Aaron: I didn’t feel like we were fighting an alien force – it could have been anybody coming into Los Angeles. WE were shooting 20,000 rounds a day sometimes. So when you’re doing that, you can’t help but feel you’re in a war situation, especially when you’re looking at the other marines and how tired, hot and hurt they were, plus the experience of boot camp,
Q: What was the atmosphere like where you were filming?
Aaron: I said if anyone was to come to Shreveport, Louisiana, at the time we were filming on a whim, they were probably under their cars or they were calling people. We were shooting the place up! We had an overpass that looked like every day the world was ending. We had helicopters and 12 marines shooting all day – it must have been weird for anyone to see.
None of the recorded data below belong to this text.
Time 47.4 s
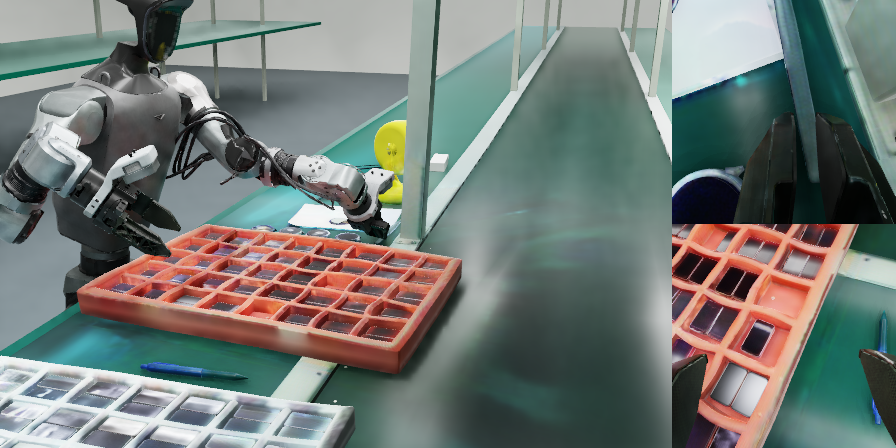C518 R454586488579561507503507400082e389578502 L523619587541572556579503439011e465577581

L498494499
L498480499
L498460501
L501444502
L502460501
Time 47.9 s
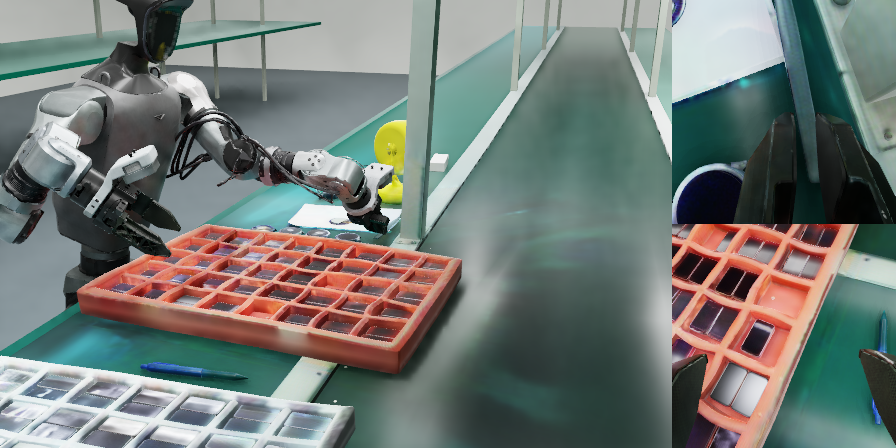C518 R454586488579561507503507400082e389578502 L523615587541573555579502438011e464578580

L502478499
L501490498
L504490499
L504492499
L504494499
Q: Did you eat a lot of southern food while filming?
Michelle: No! I’m vegetarian now. I joined the Sea Shepherd and boy, they’ll convince you to become a vegetarian! I did it for many reasons – change and cleansing, and also if animals are being endangered because of my appetite, could I alter that? And the treatment of animals – I hate it and my heart goes out to this. And in the process of killing, why do you have to be so mean? They are alive. Even though I’m crazy and a little bit wild, I have lots of love in my heart and one of the ways of showing my love is controlling my appetite and how I consume. The Sea Shepherd made me aware of it and how we consume, so for me, I needed to do something.
Q: Aaron, you broke your arm during filming and just toughed it out without treatment, right?
Aaron: Yes, when the mothership was rising, I tried to get fancy. There was a beautiful orange fireball and I thought I would just run up this concrete slab and jump off but I landed on my head and arm and heard it snap, and that was it. You can’t give the other guys an excuse to stop, but the shot is in the movie.
Q: Do you anticipate a sequel?
Aaron: It took me a long time to get over the movie. I took a long break after it, but I’m ready now for the sequel. I wear khakis, keep my hair short and stay by the phone.